A tumor response assessment core (TRAC) was created by the University of Michigan (U-M) Rogel Cancer Center in an effort to improve data quality of imaging assessment and decrease investigator and coordinator/regulatory workload for clinical trials in oncology.1
The approach, which was first implemented at U-M in 2016, was created to limit distortions due to individual variability and unintentional bias on the part of the physicians interpreting the scans.2
“We care about our patients. We want them to do well. We want to keep them on trials. We want to believe our care is helping them,” study senior author Vaibhav Sahai, MBBS, medical oncologist at Michigan Medicine, said in a press release. “So, it can be sometimes hard to do an unbiased assessment – which is what the clinical trial and the patient both deserve.”
The workflow includes an image analyst who pre-reviews scans before review with a board-certified radiologist, and then manually uploads annotated data on the proprietary TRAC web portal.

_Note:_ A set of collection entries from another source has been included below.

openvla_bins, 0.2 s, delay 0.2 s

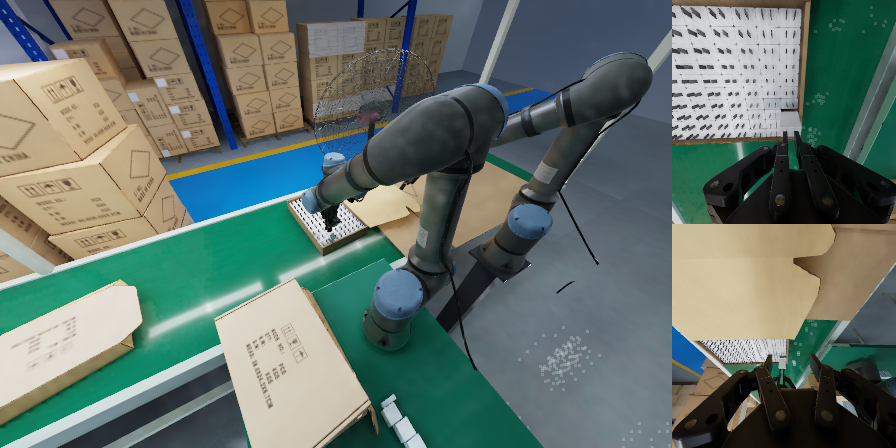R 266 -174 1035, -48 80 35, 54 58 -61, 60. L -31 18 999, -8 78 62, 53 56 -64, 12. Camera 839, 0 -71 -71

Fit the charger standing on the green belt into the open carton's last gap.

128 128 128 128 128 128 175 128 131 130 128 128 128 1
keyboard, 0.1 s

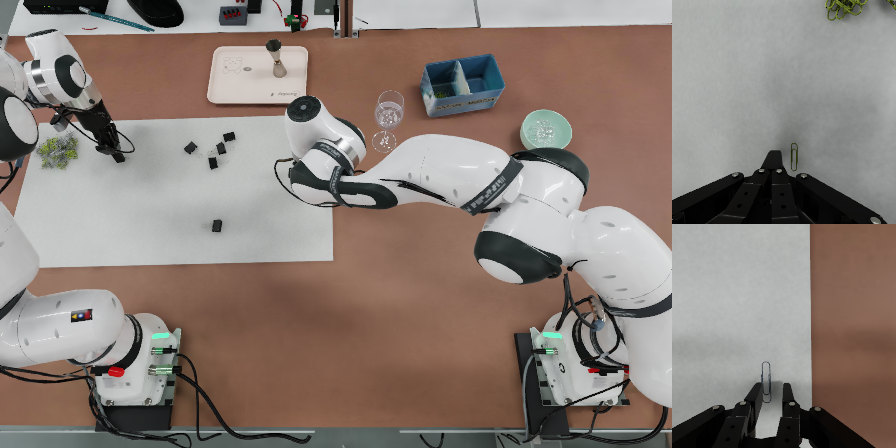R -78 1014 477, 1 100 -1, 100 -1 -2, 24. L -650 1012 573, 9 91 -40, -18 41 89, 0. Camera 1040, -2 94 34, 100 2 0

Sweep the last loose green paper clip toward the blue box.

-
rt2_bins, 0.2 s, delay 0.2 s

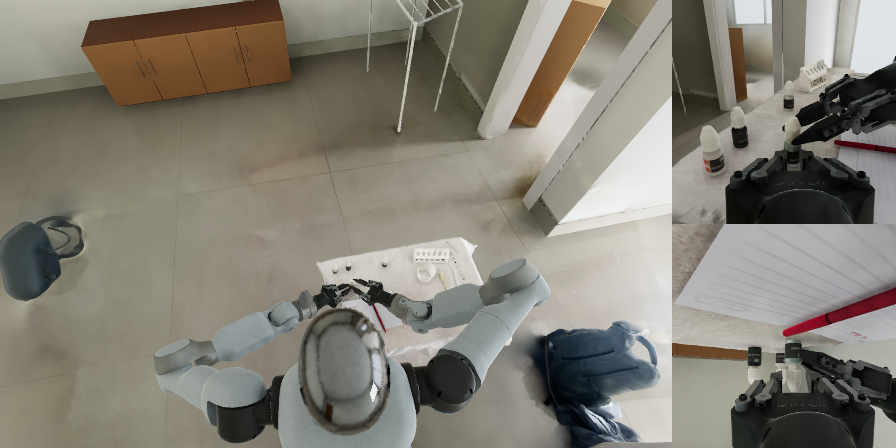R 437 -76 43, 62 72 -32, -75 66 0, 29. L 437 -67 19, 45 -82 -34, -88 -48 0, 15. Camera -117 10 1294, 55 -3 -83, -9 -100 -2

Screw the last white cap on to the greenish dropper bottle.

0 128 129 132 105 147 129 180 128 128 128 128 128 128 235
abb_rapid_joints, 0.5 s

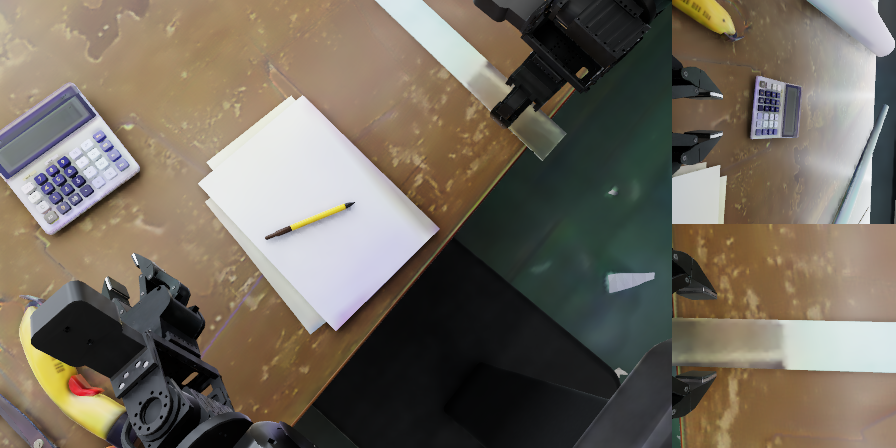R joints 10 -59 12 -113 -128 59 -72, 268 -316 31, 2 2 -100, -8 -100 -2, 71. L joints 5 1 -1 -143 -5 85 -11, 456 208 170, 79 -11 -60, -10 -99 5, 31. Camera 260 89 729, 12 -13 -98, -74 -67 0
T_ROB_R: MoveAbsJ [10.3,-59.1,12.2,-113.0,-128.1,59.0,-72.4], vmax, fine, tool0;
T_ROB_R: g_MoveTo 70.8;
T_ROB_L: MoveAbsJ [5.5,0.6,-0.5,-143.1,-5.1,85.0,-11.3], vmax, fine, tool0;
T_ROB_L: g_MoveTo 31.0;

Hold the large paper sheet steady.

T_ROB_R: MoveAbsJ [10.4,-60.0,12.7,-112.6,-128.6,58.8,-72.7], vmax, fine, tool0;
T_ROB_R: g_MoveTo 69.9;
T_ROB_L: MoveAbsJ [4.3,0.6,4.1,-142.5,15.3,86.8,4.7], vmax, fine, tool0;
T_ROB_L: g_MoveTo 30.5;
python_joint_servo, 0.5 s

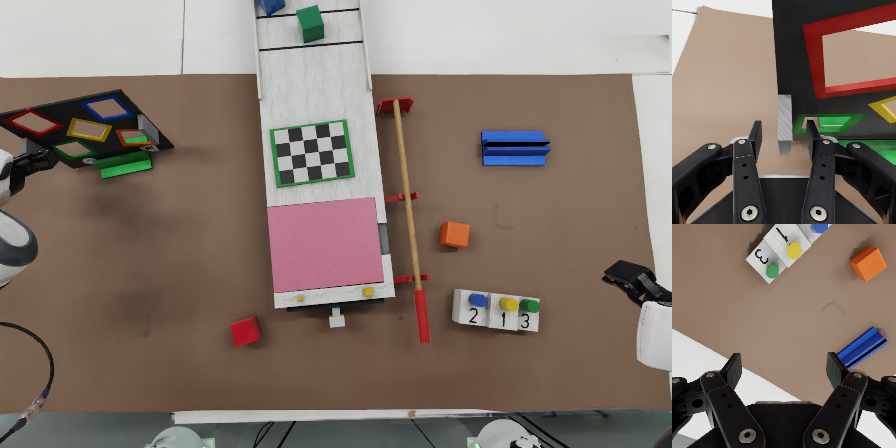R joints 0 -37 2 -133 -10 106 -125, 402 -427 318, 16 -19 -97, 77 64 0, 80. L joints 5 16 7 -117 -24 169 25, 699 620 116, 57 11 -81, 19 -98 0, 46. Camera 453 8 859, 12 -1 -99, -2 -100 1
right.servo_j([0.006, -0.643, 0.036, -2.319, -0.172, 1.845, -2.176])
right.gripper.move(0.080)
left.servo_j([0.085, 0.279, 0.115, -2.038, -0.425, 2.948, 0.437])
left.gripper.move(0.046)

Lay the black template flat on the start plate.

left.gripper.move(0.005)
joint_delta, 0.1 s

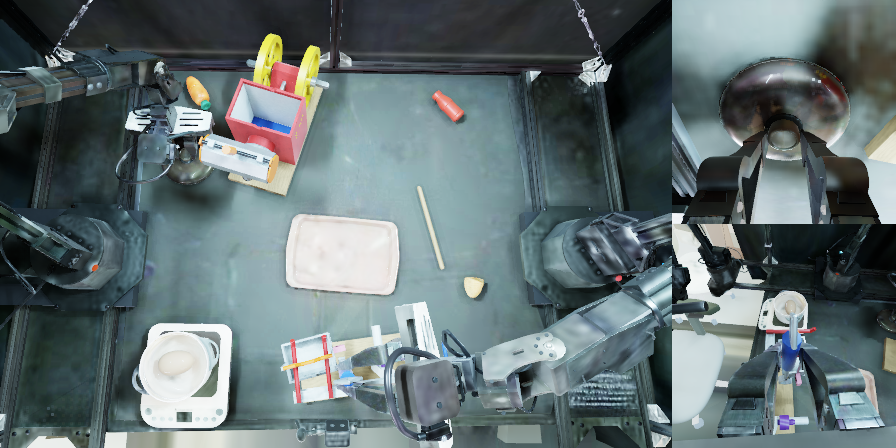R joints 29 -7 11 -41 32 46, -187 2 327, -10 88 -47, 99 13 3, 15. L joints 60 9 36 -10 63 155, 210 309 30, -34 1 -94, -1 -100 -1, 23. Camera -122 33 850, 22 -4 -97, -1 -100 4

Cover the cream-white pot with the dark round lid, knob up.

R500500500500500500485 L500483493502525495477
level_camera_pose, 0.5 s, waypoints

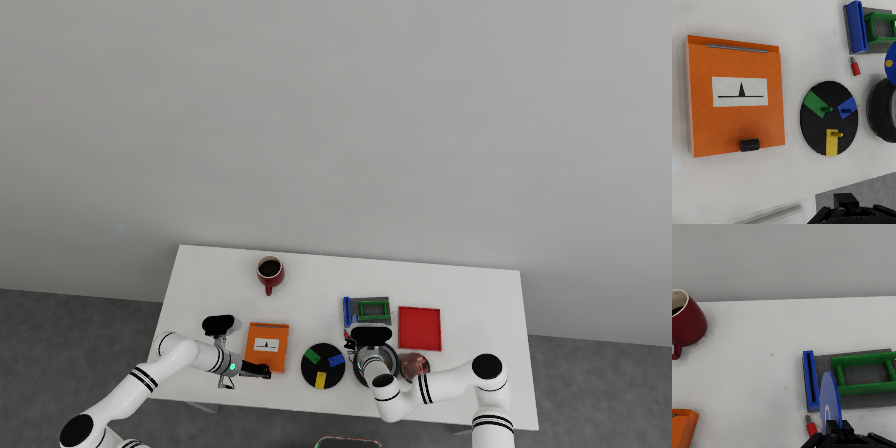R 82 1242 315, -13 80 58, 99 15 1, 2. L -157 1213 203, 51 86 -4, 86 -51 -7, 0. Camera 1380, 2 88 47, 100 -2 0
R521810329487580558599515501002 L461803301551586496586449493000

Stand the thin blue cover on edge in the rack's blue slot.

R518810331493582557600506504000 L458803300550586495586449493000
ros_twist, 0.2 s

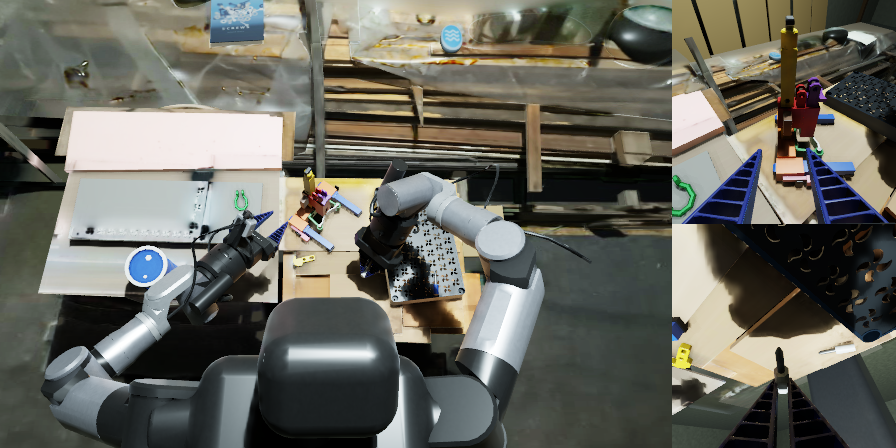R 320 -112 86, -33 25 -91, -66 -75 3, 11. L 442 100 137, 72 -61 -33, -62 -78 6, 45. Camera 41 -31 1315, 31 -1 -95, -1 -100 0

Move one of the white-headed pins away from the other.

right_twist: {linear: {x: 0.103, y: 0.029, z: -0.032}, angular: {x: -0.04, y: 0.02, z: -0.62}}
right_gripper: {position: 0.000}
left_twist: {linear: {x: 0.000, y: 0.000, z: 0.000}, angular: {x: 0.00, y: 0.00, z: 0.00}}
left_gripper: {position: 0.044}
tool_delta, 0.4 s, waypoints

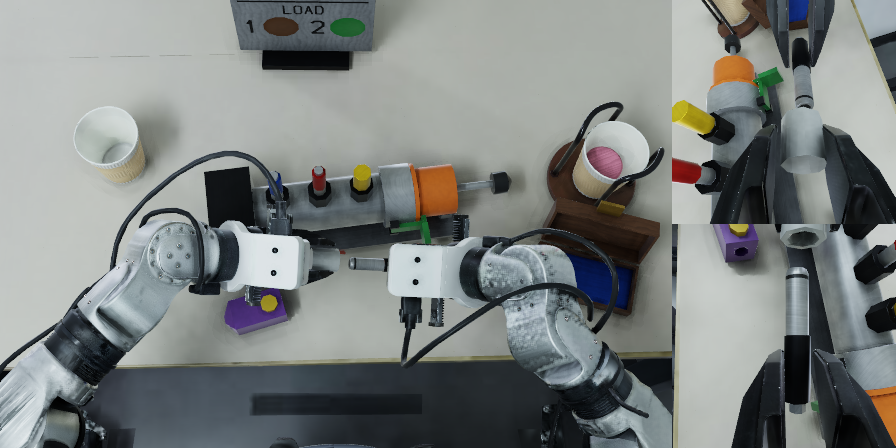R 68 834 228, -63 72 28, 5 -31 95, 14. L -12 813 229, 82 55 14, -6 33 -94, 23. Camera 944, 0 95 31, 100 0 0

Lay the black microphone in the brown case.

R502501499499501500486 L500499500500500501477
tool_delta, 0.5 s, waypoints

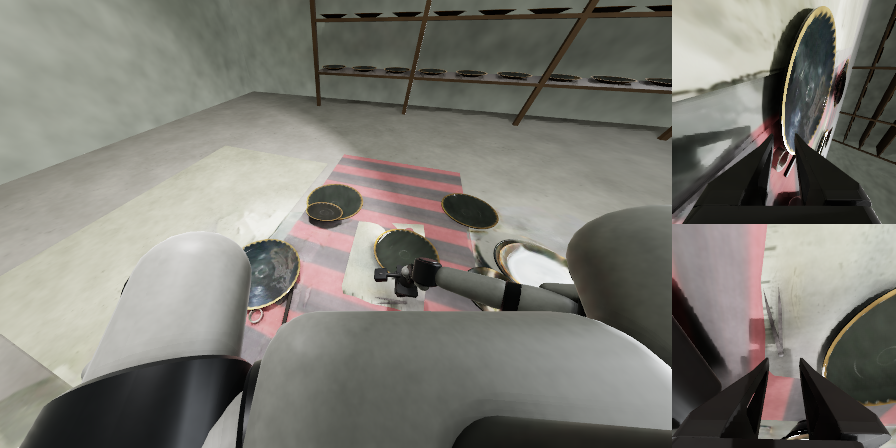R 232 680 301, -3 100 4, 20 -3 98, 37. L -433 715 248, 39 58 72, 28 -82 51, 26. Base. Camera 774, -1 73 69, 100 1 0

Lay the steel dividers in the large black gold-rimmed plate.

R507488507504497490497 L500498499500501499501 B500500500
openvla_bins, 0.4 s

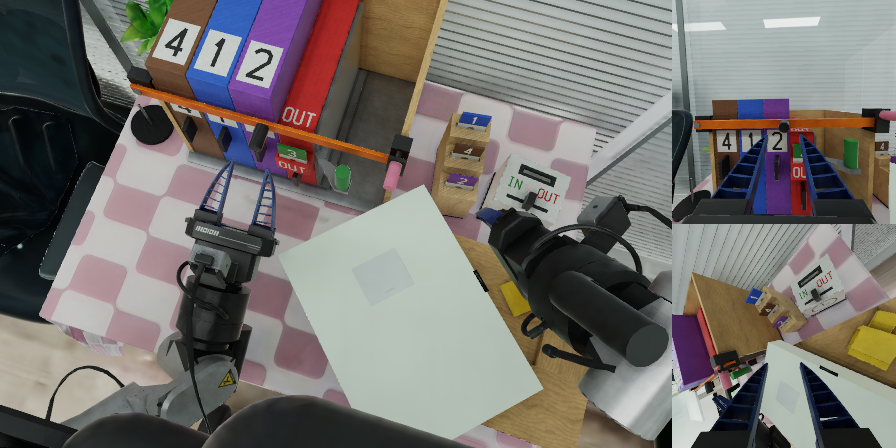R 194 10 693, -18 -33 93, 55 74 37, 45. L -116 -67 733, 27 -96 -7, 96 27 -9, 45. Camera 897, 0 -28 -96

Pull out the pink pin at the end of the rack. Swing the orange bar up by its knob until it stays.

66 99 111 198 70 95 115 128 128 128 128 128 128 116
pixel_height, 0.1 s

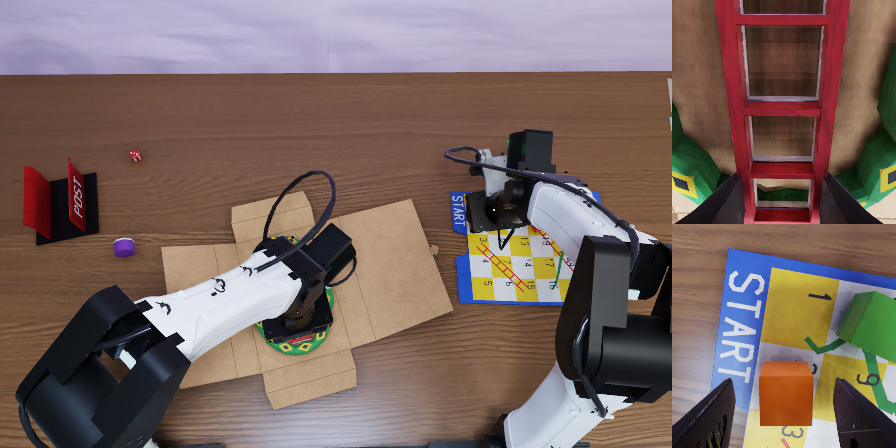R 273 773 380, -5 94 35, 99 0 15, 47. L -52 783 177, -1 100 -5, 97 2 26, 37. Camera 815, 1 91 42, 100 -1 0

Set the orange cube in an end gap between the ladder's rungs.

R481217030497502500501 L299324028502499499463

In an assessment of TRAC, published in the Journal of the National Comprehensive Cancer Network, 49 participants with lung cancer were enlisted (53% female with a median age of 60 years [range, 29-78 years]), and 2 patients were excluded due to the inability to meet criteria. Primary lung cancer morphologies included in the study were non-small cell (n = 31), small cell (n = 8), squamous cell (n = 4), and bronchogenic (n = 4).
A linearly weighted kappa test for concordance for TRAC versus radiologist was substantial at 0.65 (95% CI, 0.46-0.85; standard error [SE], 0.10). The kappa value was moderate at 0.42 (95% CI, 0.20-0.64; SE, 0.11) for TRAC versus oncologists and only fair at 0.34 (95% CI, 0.12-0.55; SE, 0.11) for oncologists versus radiologist.
Notably, the TRAC approach also improved the efficiency for analysis of cancer clinical trials at U-M, with the turnaround time for tumor measurements decreasing from 33 days to 3 days.
“The mission of TRAC was to create independent, unbiased, and verifiable measurements of our patients’ response during clinical trials, and the results of our study show that this approach lives up to that goal,” Sahai said. “We published a detailed explanation of the workflow and the software we created in hopes of being a model for other cancer centers, and thus to help improve the accuracy of clinical trial results for patients everywhere.”
According to investigators, only a small number of cancer centers across the country have developed similar systems, with dedicated imaging cores and web-based platforms. These data potentially underscore the necessity for improved imaging criteria training for medical oncologists, consideration for radiologist interpretation, and/or development of an imaging core for response assessment.
The lack of uniformity for obtaining quantitative imaging assessments is partially due to budget constraints, lack of standardized reporting, and potentially insufficiently written clinical trial protocols. The role of a single image analyst (IA) per trial could serve as a catalyst in the relationship between radiologists, oncologists, and clinical staff, thereby enabling improved reliability, reduced interreader variability, and quicker turnaround time without experimenter bias.
“More robust data in turn provide greater confidence in determining therapeutic tumor response in clinical trials, which is crucial in this era of precision medicine with smaller cohorts,” the authors wrote.
1. Hersberger KE, Mendiratta-Lala M, Fischer R, et al. Quantitative Imaging Assessment for Clinical Trials in Oncology. Journal of the National Comprehensive Cancer Network. doi:10.6004/jnccn.2019.7331.
2. U-M Approach Could Improve the Accuracy of Cancer Clinical Trials [news release]. Ann Arbor, Michigan. Published December 26, 2019. newswise.com/articles/u-m-approach-could-improve-the-accuracy-of-cancer-clinical-trials?sc=mwhr&xy=10021790. Accessed January 3, 2020.